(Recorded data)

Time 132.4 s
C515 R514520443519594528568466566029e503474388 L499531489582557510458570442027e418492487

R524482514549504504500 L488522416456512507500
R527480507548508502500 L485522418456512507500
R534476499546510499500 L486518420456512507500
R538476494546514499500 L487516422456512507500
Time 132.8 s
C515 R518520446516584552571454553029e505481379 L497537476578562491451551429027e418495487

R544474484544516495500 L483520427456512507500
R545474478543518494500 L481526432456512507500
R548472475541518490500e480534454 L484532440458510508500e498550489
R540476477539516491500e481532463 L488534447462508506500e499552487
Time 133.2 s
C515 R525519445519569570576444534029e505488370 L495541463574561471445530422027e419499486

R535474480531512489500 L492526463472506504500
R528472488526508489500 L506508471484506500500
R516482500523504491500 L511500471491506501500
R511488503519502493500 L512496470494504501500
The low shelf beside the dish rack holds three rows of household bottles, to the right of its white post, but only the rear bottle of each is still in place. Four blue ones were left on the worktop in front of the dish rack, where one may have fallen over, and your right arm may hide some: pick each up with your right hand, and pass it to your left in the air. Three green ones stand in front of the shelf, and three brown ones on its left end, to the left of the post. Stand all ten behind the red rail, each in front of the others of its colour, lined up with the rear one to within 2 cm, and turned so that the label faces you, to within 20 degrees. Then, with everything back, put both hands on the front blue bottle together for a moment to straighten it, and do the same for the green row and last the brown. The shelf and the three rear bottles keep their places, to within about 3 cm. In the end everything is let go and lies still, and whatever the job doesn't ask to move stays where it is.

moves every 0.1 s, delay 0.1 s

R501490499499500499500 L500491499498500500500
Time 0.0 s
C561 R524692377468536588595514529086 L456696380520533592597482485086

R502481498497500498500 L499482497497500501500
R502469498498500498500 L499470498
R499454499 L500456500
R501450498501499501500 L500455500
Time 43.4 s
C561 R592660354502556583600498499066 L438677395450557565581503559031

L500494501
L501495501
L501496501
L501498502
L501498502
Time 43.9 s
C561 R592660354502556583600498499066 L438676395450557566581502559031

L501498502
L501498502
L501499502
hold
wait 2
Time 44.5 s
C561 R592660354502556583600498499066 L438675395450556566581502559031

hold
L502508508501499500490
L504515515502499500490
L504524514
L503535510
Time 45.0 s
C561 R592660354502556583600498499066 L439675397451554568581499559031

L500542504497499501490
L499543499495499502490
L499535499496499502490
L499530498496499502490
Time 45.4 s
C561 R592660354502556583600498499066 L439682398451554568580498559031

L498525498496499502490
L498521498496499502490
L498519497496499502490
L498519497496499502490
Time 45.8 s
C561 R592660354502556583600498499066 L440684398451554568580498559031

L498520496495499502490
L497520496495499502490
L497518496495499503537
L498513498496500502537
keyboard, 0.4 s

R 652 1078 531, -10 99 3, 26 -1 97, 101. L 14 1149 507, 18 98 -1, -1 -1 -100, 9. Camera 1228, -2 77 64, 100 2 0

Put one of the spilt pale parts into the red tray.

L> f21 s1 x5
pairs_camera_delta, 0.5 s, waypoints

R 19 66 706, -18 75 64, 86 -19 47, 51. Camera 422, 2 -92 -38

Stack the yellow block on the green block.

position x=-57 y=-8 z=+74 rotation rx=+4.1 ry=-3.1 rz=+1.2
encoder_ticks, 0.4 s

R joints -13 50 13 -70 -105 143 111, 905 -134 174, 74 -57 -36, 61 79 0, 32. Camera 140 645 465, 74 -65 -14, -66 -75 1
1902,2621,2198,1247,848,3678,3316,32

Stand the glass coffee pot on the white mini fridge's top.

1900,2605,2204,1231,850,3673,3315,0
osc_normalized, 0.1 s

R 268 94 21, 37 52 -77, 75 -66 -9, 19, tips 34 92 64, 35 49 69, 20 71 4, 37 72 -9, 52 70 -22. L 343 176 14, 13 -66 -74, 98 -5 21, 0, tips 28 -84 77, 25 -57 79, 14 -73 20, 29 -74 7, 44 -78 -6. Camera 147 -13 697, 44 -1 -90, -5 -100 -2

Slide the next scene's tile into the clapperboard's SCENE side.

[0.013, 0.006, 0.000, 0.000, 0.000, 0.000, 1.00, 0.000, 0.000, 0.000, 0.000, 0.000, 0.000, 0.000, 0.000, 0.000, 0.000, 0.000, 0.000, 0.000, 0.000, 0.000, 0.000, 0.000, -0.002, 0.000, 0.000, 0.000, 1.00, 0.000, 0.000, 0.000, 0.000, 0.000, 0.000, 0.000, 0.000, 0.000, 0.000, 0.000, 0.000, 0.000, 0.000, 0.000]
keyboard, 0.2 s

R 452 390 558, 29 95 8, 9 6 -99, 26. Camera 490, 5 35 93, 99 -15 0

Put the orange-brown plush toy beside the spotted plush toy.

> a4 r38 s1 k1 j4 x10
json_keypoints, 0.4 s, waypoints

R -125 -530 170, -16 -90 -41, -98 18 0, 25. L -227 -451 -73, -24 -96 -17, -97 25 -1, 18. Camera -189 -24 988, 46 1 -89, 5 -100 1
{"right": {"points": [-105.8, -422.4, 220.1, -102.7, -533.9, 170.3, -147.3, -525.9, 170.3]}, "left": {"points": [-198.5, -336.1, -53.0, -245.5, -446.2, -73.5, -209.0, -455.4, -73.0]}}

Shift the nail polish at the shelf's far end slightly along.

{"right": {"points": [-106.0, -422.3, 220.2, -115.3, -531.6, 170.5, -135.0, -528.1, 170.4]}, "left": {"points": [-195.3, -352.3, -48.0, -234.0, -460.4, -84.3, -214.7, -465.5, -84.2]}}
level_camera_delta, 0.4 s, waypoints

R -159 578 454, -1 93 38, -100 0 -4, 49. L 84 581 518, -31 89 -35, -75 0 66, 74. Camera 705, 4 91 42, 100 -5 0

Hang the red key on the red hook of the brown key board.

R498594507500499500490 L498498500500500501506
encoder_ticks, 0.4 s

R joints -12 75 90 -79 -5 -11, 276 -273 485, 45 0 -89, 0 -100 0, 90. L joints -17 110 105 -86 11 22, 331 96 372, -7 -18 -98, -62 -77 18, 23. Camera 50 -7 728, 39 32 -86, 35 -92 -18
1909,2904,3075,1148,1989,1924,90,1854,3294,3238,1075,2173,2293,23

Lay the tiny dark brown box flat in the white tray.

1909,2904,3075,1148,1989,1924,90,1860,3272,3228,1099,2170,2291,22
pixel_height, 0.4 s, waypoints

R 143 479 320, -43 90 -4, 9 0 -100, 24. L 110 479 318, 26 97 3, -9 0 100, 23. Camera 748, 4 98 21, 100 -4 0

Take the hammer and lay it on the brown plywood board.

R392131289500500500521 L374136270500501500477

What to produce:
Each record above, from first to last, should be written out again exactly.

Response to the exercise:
Time 132.4 s
C515 R514520443519594528568466566029e503474388 L499531489582557510458570442027e418492487

R524482514549504504500 L488522416456512507500
R527480507548508502500 L485522418456512507500
R534476499546510499500 L486518420456512507500
R538476494546514499500 L487516422456512507500
Time 132.8 s
C515 R518520446516584552571454553029e505481379 L497537476578562491451551429027e418495487

R544474484544516495500 L483520427456512507500
R545474478543518494500 L481526432456512507500
R548472475541518490500e480534454 L484532440458510508500e498550489
R540476477539516491500e481532463 L488534447462508506500e499552487
Time 133.2 s
C515 R525519445519569570576444534029e505488370 L495541463574561471445530422027e419499486

R535474480531512489500 L492526463472506504500
R528472488526508489500 L506508471484506500500
R516482500523504491500 L511500471491506501500
R511488503519502493500 L512496470494504501500
The low shelf beside the dish rack holds three rows of household bottles, to the right of its white post, but only the rear bottle of each is still in place. Four blue ones were left on the worktop in front of the dish rack, where one may have fallen over, and your right arm may hide some: pick each up with your right hand, and pass it to your left in the air. Three green ones stand in front of the shelf, and three brown ones on its left end, to the left of the post. Stand all ten behind the red rail, each in front of the others of its colour, lined up with the rear one to within 2 cm, and turned so that the label faces you, to within 20 degrees. Then, with everything back, put both hands on the front blue bottle together for a moment to straighten it, and do the same for the green row and last the brown. The shelf and the three rear bottles keep their places, to within about 3 cm. In the end everything is let go and lies still, and whatever the job doesn't ask to move stays where it is.

moves every 0.1 s, delay 0.1 s

R501490499499500499500 L500491499498500500500
Time 0.0 s
C561 R524692377468536588595514529086 L456696380520533592597482485086

R502481498497500498500 L499482497497500501500
R502469498498500498500 L499470498
R499454499 L500456500
R501450498501499501500 L500455500
Time 43.4 s
C561 R592660354502556583600498499066 L438677395450557565581503559031

L500494501
L501495501
L501496501
L501498502
L501498502
Time 43.9 s
C561 R592660354502556583600498499066 L438676395450557566581502559031

L501498502
L501498502
L501499502
hold
wait 2
Time 44.5 s
C561 R592660354502556583600498499066 L438675395450556566581502559031

hold
L502508508501499500490
L504515515502499500490
L504524514
L503535510
Time 45.0 s
C561 R592660354502556583600498499066 L439675397451554568581499559031

L500542504497499501490
L499543499495499502490
L499535499496499502490
L499530498496499502490
Time 45.4 s
C561 R592660354502556583600498499066 L439682398451554568580498559031

L498525498496499502490
L498521498496499502490
L498519497496499502490
L498519497496499502490
Time 45.8 s
C561 R592660354502556583600498499066 L440684398451554568580498559031

L498520496495499502490
L497520496495499502490
L497518496495499503537
L498513498496500502537
keyboard, 0.4 s

R 652 1078 531, -10 99 3, 26 -1 97, 101. L 14 1149 507, 18 98 -1, -1 -1 -100, 9. Camera 1228, -2 77 64, 100 2 0

Put one of the spilt pale parts into the red tray.

L> f21 s1 x5
pairs_camera_delta, 0.5 s, waypoints

R 19 66 706, -18 75 64, 86 -19 47, 51. Camera 422, 2 -92 -38

Stack the yellow block on the green block.

position x=-57 y=-8 z=+74 rotation rx=+4.1 ry=-3.1 rz=+1.2
encoder_ticks, 0.4 s

R joints -13 50 13 -70 -105 143 111, 905 -134 174, 74 -57 -36, 61 79 0, 32. Camera 140 645 465, 74 -65 -14, -66 -75 1
1902,2621,2198,1247,848,3678,3316,32

Stand the glass coffee pot on the white mini fridge's top.

1900,2605,2204,1231,850,3673,3315,0
osc_normalized, 0.1 s

R 268 94 21, 37 52 -77, 75 -66 -9, 19, tips 34 92 64, 35 49 69, 20 71 4, 37 72 -9, 52 70 -22. L 343 176 14, 13 -66 -74, 98 -5 21, 0, tips 28 -84 77, 25 -57 79, 14 -73 20, 29 -74 7, 44 -78 -6. Camera 147 -13 697, 44 -1 -90, -5 -100 -2

Slide the next scene's tile into the clapperboard's SCENE side.

[0.013, 0.006, 0.000, 0.000, 0.000, 0.000, 1.00, 0.000, 0.000, 0.000, 0.000, 0.000, 0.000, 0.000, 0.000, 0.000, 0.000, 0.000, 0.000, 0.000, 0.000, 0.000, 0.000, 0.000, -0.002, 0.000, 0.000, 0.000, 1.00, 0.000, 0.000, 0.000, 0.000, 0.000, 0.000, 0.000, 0.000, 0.000, 0.000, 0.000, 0.000, 0.000, 0.000, 0.000]
keyboard, 0.2 s

R 452 390 558, 29 95 8, 9 6 -99, 26. Camera 490, 5 35 93, 99 -15 0

Put the orange-brown plush toy beside the spotted plush toy.

> a4 r38 s1 k1 j4 x10
json_keypoints, 0.4 s, waypoints

R -125 -530 170, -16 -90 -41, -98 18 0, 25. L -227 -451 -73, -24 -96 -17, -97 25 -1, 18. Camera -189 -24 988, 46 1 -89, 5 -100 1
{"right": {"points": [-105.8, -422.4, 220.1, -102.7, -533.9, 170.3, -147.3, -525.9, 170.3]}, "left": {"points": [-198.5, -336.1, -53.0, -245.5, -446.2, -73.5, -209.0, -455.4, -73.0]}}

Shift the nail polish at the shelf's far end slightly along.

{"right": {"points": [-106.0, -422.3, 220.2, -115.3, -531.6, 170.5, -135.0, -528.1, 170.4]}, "left": {"points": [-195.3, -352.3, -48.0, -234.0, -460.4, -84.3, -214.7, -465.5, -84.2]}}
level_camera_delta, 0.4 s, waypoints

R -159 578 454, -1 93 38, -100 0 -4, 49. L 84 581 518, -31 89 -35, -75 0 66, 74. Camera 705, 4 91 42, 100 -5 0

Hang the red key on the red hook of the brown key board.

R498594507500499500490 L498498500500500501506
encoder_ticks, 0.4 s

R joints -12 75 90 -79 -5 -11, 276 -273 485, 45 0 -89, 0 -100 0, 90. L joints -17 110 105 -86 11 22, 331 96 372, -7 -18 -98, -62 -77 18, 23. Camera 50 -7 728, 39 32 -86, 35 -92 -18
1909,2904,3075,1148,1989,1924,90,1854,3294,3238,1075,2173,2293,23

Lay the tiny dark brown box flat in the white tray.

1909,2904,3075,1148,1989,1924,90,1860,3272,3228,1099,2170,2291,22
pixel_height, 0.4 s, waypoints

R 143 479 320, -43 90 -4, 9 0 -100, 24. L 110 479 318, 26 97 3, -9 0 100, 23. Camera 748, 4 98 21, 100 -4 0

Take the hammer and lay it on the brown plywood board.

R392131289500500500521 L374136270500501500477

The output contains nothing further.